Personal information
- Nationality: British
- Born: 21 May 1987 (age 39) King's Lynn, England
- Height: 5 ft 7 in (170 cm)
- Weight: 90 kg (198 lb)

Sport
- Country: Great Britain / England
- Sport: Shooting
- Event: Trap shooting
- Club: East Yorkshire Gun Club

Medal record
Men's shooting
Representing Great Britain
World Championships
| Gold medal – first place | 2022 Osijek | Trap team |
| Bronze medal – third place | 2011 Belgrade | Trap team |
| Bronze medal – third place | 2018 Changwon | Mixed team trap |
| Bronze medal – third place | 2019 Lonato del Garda | Trap team |
European Games
| Bronze medal – third place | 2019 Minsk | Trap |
European Championships
| Gold medal – first place | 2023 Osijek | Trap team |
| Silver medal – second place | 2019 Lonato del Garda | Trap |
| Silver medal – second place | 2024 Lonato | Trap team |
| Bronze medal – third place | 2022 Larnaca | Trap team |
Representing England
Commonwealth Games
| Gold medal – first place | 2010 Delhi | Trap |
| Silver medal – second place | 2014 Glasgow | Trap |
| Silver medal – second place | 2018 Gold Coast | Trap |
| Bronze medal – third place | 2010 Delhi | Trap pairs |
Commonwealth Championships
| Gold medal – first place | 2017 Brisbane | Trap |
| Silver medal – second place | 2010 Delhi | Trap |
| Silver medal – second place | 2010 Delhi | Trap badge |
| Bronze medal – third place | 2010 Delhi | Trap pairs |

= Aaron Heading =

British sport shooter

Aaron Heading (born 21 May 1987) is a clay-pigeon shooter, specialising in the Trap discipline. He represents England and Great Britain.

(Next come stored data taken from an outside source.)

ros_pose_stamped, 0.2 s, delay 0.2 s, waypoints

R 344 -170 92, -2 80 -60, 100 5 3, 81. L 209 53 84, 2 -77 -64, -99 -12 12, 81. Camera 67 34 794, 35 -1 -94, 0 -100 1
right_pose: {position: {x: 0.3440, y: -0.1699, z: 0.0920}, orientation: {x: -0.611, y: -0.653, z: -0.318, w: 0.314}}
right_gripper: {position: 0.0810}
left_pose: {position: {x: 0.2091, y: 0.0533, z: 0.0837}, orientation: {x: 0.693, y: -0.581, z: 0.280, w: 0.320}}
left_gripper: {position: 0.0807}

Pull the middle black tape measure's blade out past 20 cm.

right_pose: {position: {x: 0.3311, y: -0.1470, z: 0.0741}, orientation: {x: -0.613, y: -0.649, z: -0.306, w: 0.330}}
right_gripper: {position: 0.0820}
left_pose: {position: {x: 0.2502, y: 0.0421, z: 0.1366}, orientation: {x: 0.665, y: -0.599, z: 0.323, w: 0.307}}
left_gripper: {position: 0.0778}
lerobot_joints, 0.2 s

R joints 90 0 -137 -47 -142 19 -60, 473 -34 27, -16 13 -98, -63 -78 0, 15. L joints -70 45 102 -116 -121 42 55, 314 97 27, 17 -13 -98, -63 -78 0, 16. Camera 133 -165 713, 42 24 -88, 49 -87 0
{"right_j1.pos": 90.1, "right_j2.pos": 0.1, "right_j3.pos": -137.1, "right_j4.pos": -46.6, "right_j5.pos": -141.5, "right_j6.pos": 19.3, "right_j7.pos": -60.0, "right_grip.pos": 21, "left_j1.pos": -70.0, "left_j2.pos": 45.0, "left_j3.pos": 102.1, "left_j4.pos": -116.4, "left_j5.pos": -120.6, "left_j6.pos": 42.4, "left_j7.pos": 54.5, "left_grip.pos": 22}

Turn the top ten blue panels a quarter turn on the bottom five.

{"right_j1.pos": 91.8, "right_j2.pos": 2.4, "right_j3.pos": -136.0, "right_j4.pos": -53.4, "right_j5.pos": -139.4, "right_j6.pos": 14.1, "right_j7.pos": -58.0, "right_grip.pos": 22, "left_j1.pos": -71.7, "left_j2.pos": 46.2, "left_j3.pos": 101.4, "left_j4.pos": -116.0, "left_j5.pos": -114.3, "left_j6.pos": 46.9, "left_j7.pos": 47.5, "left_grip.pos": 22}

In 2010 Heading earned selection for the England shooting team for the 2010 Commonwealth Games in Delhi from 3–14 October 2010. He won Bronze when competing in the men's trap pairs, with partner David Kirk, and Gold in the singles event.

In 2014 he was selected for the Commonwealth Games in Glasgow, where he won the Silver meal in Men's Trap.

He qualified to represent Great Britain at the 2020 Summer Olympics. He finished 23rd.

At the 2022 World Championships he won in the Trap Team event with Matthew Coward-Holley and Nathan Hales.